Your child’s pediatrician may recommend taking pain medication, such as acetaminophen, ibuprofen, or ear drops containing anesthetic, during the waiting period. Don’t hesitate to call the doctor if your kid’s symptoms persist.
3. Get your child to a doctor if he or she has recurrent ear infections.
If a child has had three ears, nose, and throat infections in six months or four in a year, his pediatrician may recommend that he see an otolaryngologist (an ENT).
“Kids who have frequent infections spend a lot of time feeling ill, and if fluid in their ears doesn’t clear between infections, it can interfere with hearing and language development,” explains Nancy Young, M.D., head of otology at Children’s Memorial Hospital in Chicago.
If your kid has frequent ear infections, an ENT may recommend placing a tympanostomy tube (usually in both ears) to drain excess fluid and enhance hearing. There is no age limit for getting a tube. However, most kids acquire them between the ages of 1 and 3.
The number of youngsters who have this treatment under general anesthetic annually exceeds 500,000. A tiny incision is made in the eardrum, the fluid is suctioned out, and a cylinder the size of an infant’s pinkie nail is inserted to maintain the ear canal open. The tubes are placed in the ear so that air can enter the middle ear, and excess fluid can drain out.
Dr. Max M. April, chairman of the pediatric committee of the American Academy of Otolaryngology-Head & Neck Surgery, states that ear tubes do not help the eustachian tube. The expectation is that the child’s eustachian tubes will have matured to the point that his ear troubles will be resolved once the tubes fall out on their own after roughly a year. Kaiser Permanente Medical Center conducted research on the effects of tube surgery on children’s ear problems and quality of life one year later and found that 90% of parents reported an improvement.
4. Ear tubes do not prevent ear infections.
Unfortunately, there are no assurances when you put your young kid through the trauma of surgery. Unfortunately, many kids still suffer ear infections occasionally, especially when they have a cold. But your child should experience fewer infections, and those that do occur should be milder in terms of fever and discomfort.
In fact, the most common symptom of an infection in a child with tubes is painless leakage from the ear. It’s possible, though, that you won’t have to force your child to take antibiotics by force: Children who have had tubes placed can take antibiotic ear drops since the medicine can enter the middle ear through the tube.
5. Don’t freak out if your ear drum pops.

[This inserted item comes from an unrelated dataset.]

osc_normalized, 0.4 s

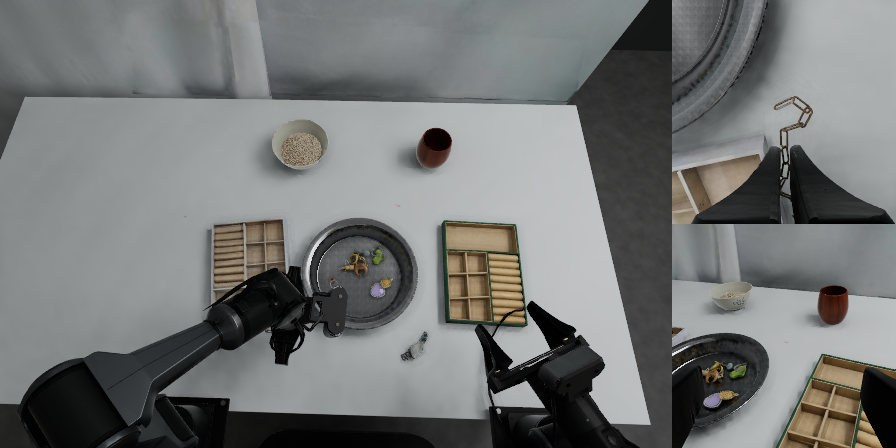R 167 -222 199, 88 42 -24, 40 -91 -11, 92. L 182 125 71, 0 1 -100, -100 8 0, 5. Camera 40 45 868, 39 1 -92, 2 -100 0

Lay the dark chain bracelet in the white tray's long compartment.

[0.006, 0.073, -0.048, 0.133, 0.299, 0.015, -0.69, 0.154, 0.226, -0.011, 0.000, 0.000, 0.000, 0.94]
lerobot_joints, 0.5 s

A burst eardrum, also known as a ruptured or perforated eardrum, occurs when the tympanic membrane, which separates the middle ear from the outer ear, develops a hole due to accumulated fluid pressure. An ear infection is one possible cause of this condition, and it can obviously cause significant pain and temporary hearing loss.
However, the void typically fills in on its own rather rapidly. Surgery may be required in extreme circumstances, but in most cases, a doctor can prescribe an eardrop medication.